Bottom Line: VGT vs SCHG

The Vanguard Information Technology Index Fund ETF Shares (VGT) and the Schwab U.S. Large-Cap Growth ETF (SCHG) are both popular ETFs that investors often compare. While both funds have similarities, they also have some key differences that investors should be aware of before investing.

One of the main differences between VGT and SCHG is their expense ratio. VGT has an expense ratio of 0.1% while SCHG has an expense ratio of 0.04%. This means that investors in VGT will pay more in fees than investors in SCHG.

Another key difference between the two funds is their industry exposure. VGT has a higher exposure to the technology sector than SCHG.

This means that VGT investors will be more exposed to the tech industry and its performance. SCHG, on the other hand, has a broader exposure to large-cap growth stocks across various industries.
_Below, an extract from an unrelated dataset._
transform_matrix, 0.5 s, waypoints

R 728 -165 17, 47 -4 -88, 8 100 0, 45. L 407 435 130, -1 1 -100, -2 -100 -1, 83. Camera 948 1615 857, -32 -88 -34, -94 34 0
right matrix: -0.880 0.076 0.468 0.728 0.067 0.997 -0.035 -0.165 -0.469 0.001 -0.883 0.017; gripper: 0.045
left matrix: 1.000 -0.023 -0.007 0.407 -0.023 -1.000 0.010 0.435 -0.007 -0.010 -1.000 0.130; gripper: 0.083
When it comes to performance, VGT has provided higher returns than SCHG over the past ten years.

A $10,000 investment in VGT would have resulted in a final balance of $64,500, while a $10,000 investment in SCHG would have resulted in a final balance of $47,556.

While both VGT and SCHG have their strengths and weaknesses, investors should carefully consider their investment goals and risk tolerance before choosing between the two funds.